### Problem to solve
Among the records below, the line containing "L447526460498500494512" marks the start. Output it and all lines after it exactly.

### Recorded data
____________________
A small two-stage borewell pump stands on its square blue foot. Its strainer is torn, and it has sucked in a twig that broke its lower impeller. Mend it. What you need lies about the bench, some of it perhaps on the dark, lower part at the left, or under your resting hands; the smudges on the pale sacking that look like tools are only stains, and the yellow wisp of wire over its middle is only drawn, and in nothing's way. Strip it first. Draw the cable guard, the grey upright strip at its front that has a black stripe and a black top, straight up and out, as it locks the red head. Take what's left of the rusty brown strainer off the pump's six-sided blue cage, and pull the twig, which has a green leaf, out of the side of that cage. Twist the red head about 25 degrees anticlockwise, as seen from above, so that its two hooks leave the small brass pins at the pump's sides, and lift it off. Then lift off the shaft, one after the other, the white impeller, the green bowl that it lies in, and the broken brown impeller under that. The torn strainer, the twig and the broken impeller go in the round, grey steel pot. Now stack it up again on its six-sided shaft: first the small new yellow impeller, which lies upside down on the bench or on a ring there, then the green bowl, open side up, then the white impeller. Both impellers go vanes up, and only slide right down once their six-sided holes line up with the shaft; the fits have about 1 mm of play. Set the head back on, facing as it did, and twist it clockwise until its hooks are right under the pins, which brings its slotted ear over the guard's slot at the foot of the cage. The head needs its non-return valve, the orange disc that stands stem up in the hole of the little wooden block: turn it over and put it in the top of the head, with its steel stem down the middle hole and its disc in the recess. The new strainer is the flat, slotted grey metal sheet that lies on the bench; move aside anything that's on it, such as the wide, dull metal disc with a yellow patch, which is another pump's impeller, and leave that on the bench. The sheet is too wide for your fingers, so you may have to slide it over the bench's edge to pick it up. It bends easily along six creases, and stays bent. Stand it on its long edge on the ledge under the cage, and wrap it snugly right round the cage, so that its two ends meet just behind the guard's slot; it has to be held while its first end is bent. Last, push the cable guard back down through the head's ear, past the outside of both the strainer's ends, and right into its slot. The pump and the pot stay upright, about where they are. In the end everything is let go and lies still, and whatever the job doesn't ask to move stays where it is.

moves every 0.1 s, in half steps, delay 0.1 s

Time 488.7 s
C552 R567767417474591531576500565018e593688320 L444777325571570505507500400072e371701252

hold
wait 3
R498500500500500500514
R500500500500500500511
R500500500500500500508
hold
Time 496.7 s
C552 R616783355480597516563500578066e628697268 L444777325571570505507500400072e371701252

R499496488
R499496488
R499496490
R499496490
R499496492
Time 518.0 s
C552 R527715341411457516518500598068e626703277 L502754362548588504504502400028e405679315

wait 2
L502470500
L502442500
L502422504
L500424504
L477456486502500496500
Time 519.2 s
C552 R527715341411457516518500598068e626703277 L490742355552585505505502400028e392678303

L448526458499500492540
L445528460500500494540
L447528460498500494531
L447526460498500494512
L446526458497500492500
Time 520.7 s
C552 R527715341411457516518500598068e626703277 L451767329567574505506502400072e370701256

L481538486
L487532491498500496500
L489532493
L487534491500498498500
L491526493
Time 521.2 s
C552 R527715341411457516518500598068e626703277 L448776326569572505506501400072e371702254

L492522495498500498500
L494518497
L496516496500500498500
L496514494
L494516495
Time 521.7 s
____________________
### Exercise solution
L447526460498500494512
L446526458497500492500
Time 520.7 s
C552 R527715341411457516518500598068e626703277 L451767329567574505506502400072e370701256

L481538486
L487532491498500496500
L489532493
L487534491500498498500
L491526493
Time 521.2 s
C552 R527715341411457516518500598068e626703277 L448776326569572505506501400072e371702254

L492522495498500498500
L494518497
L496516496500500498500
L496514494
L494516495
Time 521.7 s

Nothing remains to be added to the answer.